Dijimos que estábamos frente a la playa. Muy al fondo morían las máquinas y palas abandonadas como armas de una guerra perdida, allá donde el sol era una enorme naranja en una paila llena de conchas arrancadas con la mano. Lanzamos los zapatos al aire como si jugáramos a la pelota con alguna nube. Frotábamos la tierra húmeda con nuestras plantas para simular la arena y reíamos, reíamos con la fuerza de dos pulmones que ensayaban una fantasía coral de la libertad. Éramos una contrapuntística danza de tierra.
Caímos finalmente sobre la arena, agitados y tosiendo de tanto reír y tragar tierra. Cuando me repuse de la tos y gasté todo mi saldo de risa de esa tarde, él me miraba con menos vergüenza que las veces anteriores. Quizá porque el siguiente domingo me iría de regreso a la ciudad donde vivía, quizá porque sus miedos se habían nublado con la tierra.

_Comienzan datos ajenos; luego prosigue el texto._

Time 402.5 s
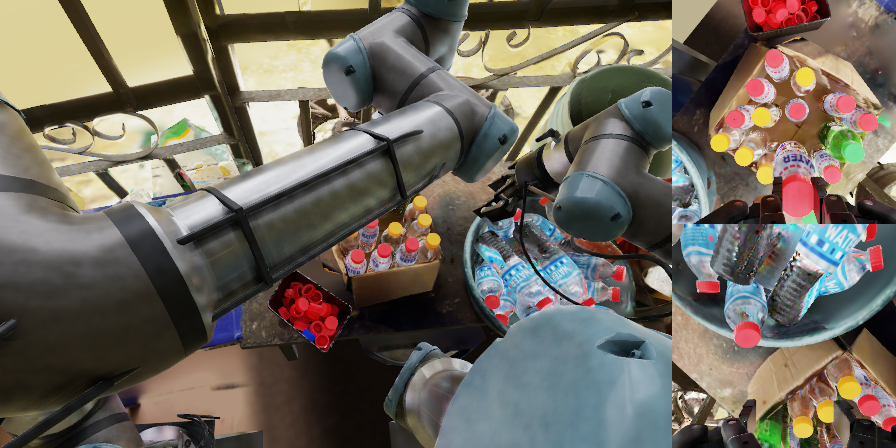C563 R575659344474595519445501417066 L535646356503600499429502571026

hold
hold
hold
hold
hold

Nos abrazamos como si volviera a ver a mi padre después del exilio, como si aquel era un arrullo cantado durante toda la vida. Escuchamos un «Te quiero» como el bisbiseo de una lluvia que se presagia al otro lado del cementerio.

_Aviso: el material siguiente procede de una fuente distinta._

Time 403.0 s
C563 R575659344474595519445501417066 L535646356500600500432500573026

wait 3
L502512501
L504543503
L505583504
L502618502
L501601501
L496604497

Entonces llegó la tormenta. Alguien gritaba mi nombre y se deslizaba entre los chorros de lágrimas que se precipitaban por las tejas. El agua nos desató las manos y corrimos a buscar los zapatos. La inercia de ese daguerrotipo de pueblo había despertado como un hormiguero que busca un alero para escampar. La enorme naranja se había ahogado en un zumo de plomo que todo lo invadía; mientras la arena de aquella playa, que había albergado un muelle de risas, se volvía una ciénaga atrapada en un interminable escalofrío.